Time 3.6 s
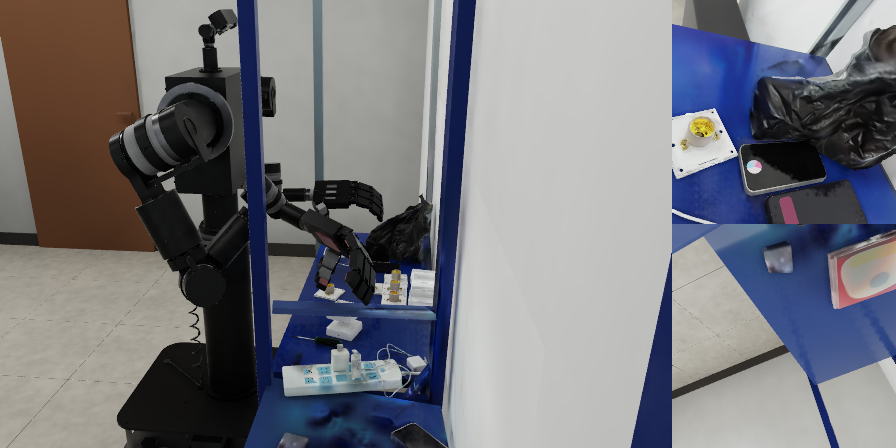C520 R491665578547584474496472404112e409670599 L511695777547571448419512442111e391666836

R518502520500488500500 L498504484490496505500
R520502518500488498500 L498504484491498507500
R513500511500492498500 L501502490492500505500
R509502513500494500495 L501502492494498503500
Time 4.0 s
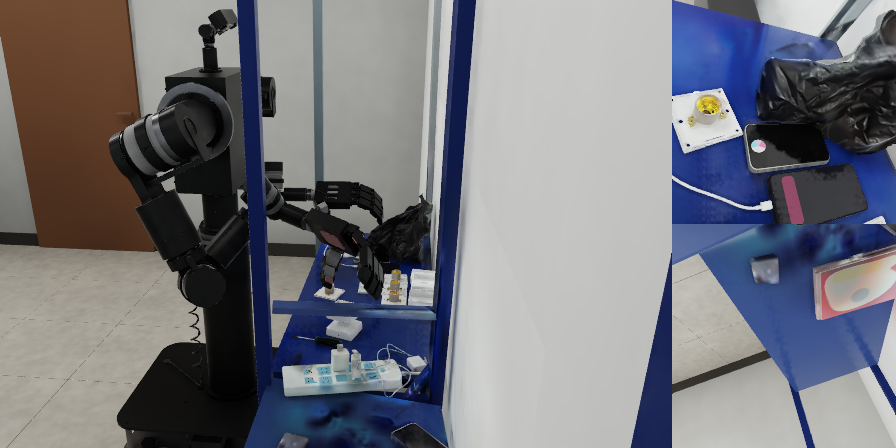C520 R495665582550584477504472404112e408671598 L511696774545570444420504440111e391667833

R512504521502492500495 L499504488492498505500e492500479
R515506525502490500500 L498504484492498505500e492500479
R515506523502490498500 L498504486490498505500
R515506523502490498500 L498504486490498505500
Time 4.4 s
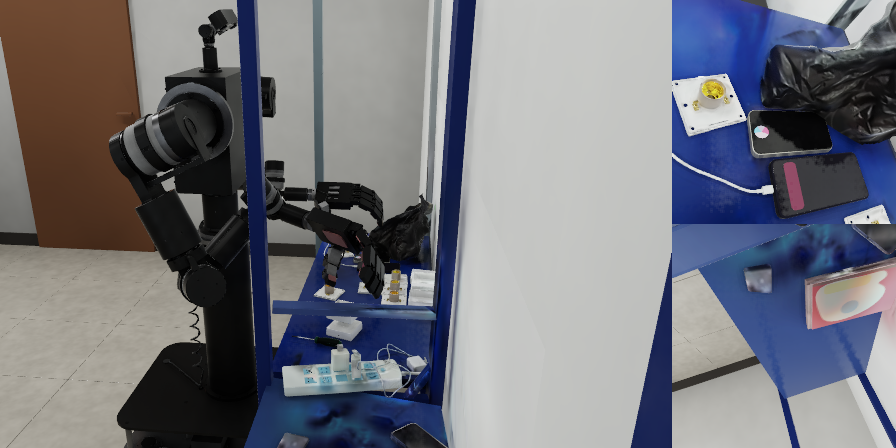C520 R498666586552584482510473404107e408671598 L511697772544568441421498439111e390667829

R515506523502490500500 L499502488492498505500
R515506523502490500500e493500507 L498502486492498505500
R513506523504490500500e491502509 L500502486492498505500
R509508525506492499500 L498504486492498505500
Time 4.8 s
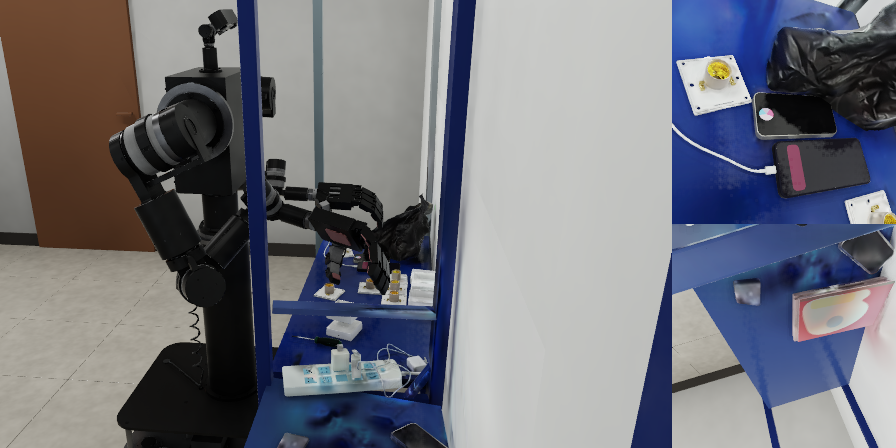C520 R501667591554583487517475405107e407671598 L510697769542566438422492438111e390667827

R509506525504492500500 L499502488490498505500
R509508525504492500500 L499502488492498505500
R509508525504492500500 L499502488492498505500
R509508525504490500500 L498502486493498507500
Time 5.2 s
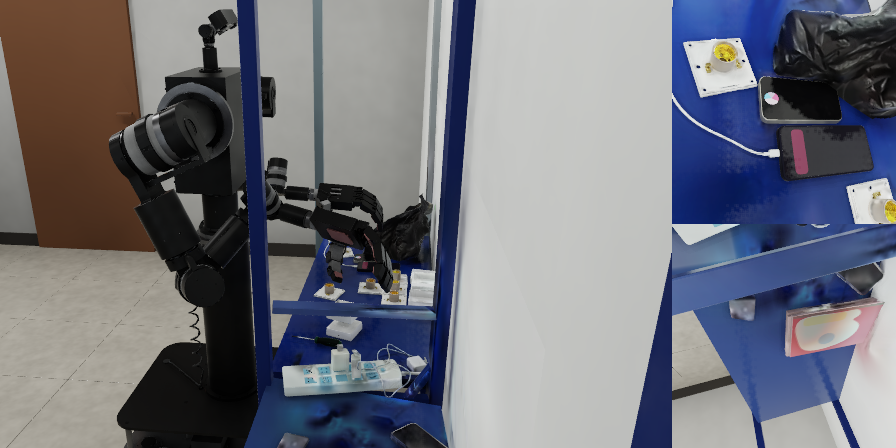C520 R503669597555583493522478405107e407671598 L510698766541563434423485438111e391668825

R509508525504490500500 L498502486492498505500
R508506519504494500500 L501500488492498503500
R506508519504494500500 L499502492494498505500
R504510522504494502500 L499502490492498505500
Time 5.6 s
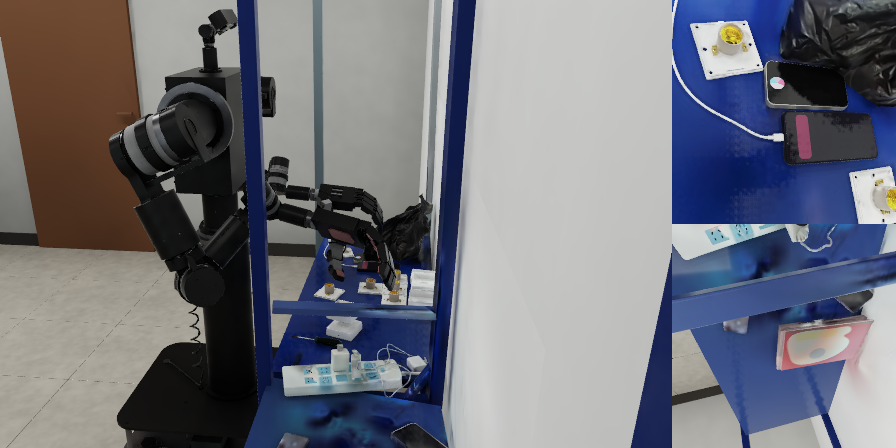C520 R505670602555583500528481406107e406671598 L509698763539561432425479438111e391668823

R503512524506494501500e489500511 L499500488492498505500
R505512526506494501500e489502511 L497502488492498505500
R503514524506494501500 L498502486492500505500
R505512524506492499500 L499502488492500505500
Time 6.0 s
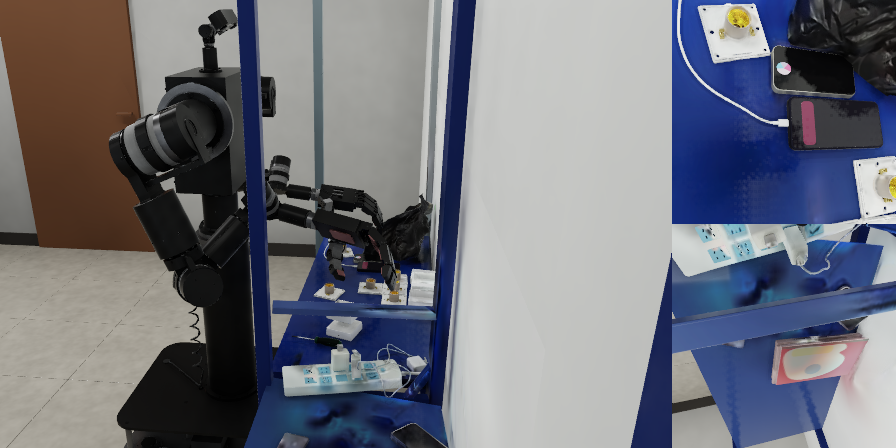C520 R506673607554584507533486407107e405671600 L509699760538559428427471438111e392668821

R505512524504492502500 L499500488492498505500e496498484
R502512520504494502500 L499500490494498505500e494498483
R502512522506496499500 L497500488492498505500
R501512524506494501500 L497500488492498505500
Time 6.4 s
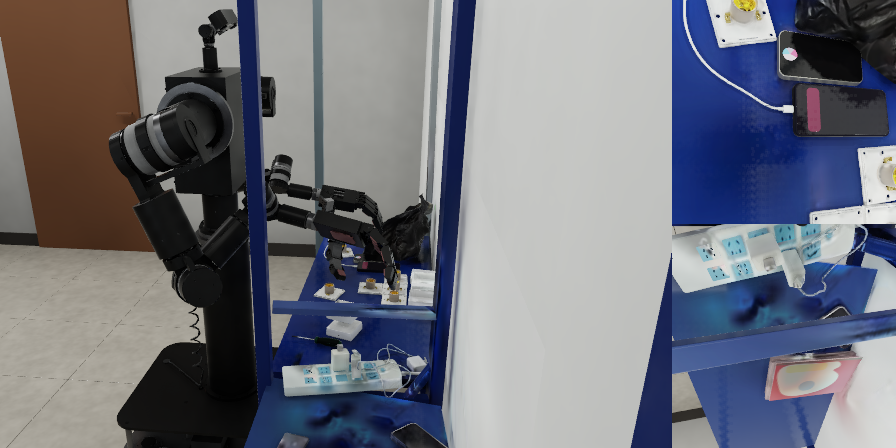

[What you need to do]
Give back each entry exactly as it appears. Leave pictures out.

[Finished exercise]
Time 3.6 s
C520 R491665578547584474496472404112e409670599 L511695777547571448419512442111e391666836

R518502520500488500500 L498504484490496505500
R520502518500488498500 L498504484491498507500
R513500511500492498500 L501502490492500505500
R509502513500494500495 L501502492494498503500
Time 4.0 s
C520 R495665582550584477504472404112e408671598 L511696774545570444420504440111e391667833

R512504521502492500495 L499504488492498505500e492500479
R515506525502490500500 L498504484492498505500e492500479
R515506523502490498500 L498504486490498505500
R515506523502490498500 L498504486490498505500
Time 4.4 s
C520 R498666586552584482510473404107e408671598 L511697772544568441421498439111e390667829

R515506523502490500500 L499502488492498505500
R515506523502490500500e493500507 L498502486492498505500
R513506523504490500500e491502509 L500502486492498505500
R509508525506492499500 L498504486492498505500
Time 4.8 s
C520 R501667591554583487517475405107e407671598 L510697769542566438422492438111e390667827

R509506525504492500500 L499502488490498505500
R509508525504492500500 L499502488492498505500
R509508525504492500500 L499502488492498505500
R509508525504490500500 L498502486493498507500
Time 5.2 s
C520 R503669597555583493522478405107e407671598 L510698766541563434423485438111e391668825

R509508525504490500500 L498502486492498505500
R508506519504494500500 L501500488492498503500
R506508519504494500500 L499502492494498505500
R504510522504494502500 L499502490492498505500
Time 5.6 s
C520 R505670602555583500528481406107e406671598 L509698763539561432425479438111e391668823

R503512524506494501500e489500511 L499500488492498505500
R505512526506494501500e489502511 L497502488492498505500
R503514524506494501500 L498502486492500505500
R505512524506492499500 L499502488492500505500
Time 6.0 s
C520 R506673607554584507533486407107e405671600 L509699760538559428427471438111e392668821

R505512524504492502500 L499500488492498505500e496498484
R502512520504494502500 L499500490494498505500e494498483
R502512522506496499500 L497500488492498505500
R501512524506494501500 L497500488492498505500
Time 6.4 s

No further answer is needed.